The dependences ${\sigma }_{\pm }\left(\kappa \right)$ at $T=20\mathrm{mK}$. The dotted line indicates the symmetry point occurring at $I_{\mathrm{inj}}^{\mathrm{sym}}=3.71\mathrm{mA}$.

Figure 8

Double logarithm of the normalized inverse escape rate $\mathrm{lnln}({\omega }_p/2\pi \mathrm{\Gamma })$ for different temperatures in the range $30\mathrm{mK}<T<600\mathrm{mK}$ for the $I_{c+}$ peak of Fig. 6 [panels (a) and (b)] and for the $I_{c-}$ peak of Fig. 6 [panels (c) and (d)]. In the graphs, the points represent the experimental data and the lines the fits obtained by using Eq. (7) (TA-fit) and Eq. (8) (MQT-fit). One can clearly observe that for both peaks (both energy wells $\pm \phi$) the TA formula fits very well the experimental points above $T^{★}$, but it does not below $T^{★}$. The opposite occurs for the MQT formula, proving quantum tunneling below the crossover, where the standard deviations ${\sigma }_{\pm }$ saturate. In panels (b) and (d), the curves were manually shifted by $-0.5$ to display them better.

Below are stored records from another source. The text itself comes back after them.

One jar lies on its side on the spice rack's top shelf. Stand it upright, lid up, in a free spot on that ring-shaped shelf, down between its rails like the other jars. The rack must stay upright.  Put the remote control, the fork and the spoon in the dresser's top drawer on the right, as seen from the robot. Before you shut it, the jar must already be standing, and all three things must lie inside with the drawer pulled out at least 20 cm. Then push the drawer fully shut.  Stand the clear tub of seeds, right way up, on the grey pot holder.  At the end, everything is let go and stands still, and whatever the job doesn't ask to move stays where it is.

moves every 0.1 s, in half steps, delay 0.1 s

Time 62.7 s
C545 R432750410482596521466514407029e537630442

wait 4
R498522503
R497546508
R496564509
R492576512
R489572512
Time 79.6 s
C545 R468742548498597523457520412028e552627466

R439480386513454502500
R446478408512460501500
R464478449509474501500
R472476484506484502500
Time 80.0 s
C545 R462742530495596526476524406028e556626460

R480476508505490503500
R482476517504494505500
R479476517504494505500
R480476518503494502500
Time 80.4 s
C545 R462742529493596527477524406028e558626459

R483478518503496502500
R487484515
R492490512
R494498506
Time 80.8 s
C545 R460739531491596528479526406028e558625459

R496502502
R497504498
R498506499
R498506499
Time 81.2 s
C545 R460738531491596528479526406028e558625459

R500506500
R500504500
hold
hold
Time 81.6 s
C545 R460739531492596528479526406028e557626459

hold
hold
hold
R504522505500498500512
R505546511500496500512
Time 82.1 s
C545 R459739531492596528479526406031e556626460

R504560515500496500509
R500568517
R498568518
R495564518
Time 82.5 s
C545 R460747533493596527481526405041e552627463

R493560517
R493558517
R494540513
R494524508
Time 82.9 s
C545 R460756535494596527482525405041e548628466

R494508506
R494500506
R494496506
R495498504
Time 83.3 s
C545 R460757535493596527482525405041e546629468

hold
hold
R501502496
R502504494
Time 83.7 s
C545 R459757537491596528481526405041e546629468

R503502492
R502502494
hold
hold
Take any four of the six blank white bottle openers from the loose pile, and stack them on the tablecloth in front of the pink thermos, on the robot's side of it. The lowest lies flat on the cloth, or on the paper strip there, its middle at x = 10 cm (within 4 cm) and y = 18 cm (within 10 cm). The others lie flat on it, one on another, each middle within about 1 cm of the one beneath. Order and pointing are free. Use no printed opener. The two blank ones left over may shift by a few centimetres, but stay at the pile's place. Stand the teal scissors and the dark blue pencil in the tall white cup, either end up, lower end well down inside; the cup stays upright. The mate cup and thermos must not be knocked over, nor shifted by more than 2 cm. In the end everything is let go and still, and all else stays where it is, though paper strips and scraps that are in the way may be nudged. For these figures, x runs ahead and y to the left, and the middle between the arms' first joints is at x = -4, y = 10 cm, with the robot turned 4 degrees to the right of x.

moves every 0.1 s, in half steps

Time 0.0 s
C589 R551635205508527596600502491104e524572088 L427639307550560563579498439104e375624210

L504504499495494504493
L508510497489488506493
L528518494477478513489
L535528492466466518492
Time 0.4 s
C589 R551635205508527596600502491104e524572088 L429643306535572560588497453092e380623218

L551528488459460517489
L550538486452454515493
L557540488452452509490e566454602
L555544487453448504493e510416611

Since there is no dependence on temperature in ${\mathrm{\Gamma }}_q$, the curves sit almost at the same position in the diagram.

Figure 9

(a) Modulation of the critical current $I_{\mathrm{c}}$ with injector current $I_{\mathrm{inj}}$ at different temperatures. The vertical line indicates $I_{\mathrm{inj}}^{\mathrm{sym}}=3.71\mathrm{mA}$. (b) Mean switching currents vs temperature at $I_{\mathrm{inj}}^{\mathrm{sym}}=3.71\mathrm{mA}$.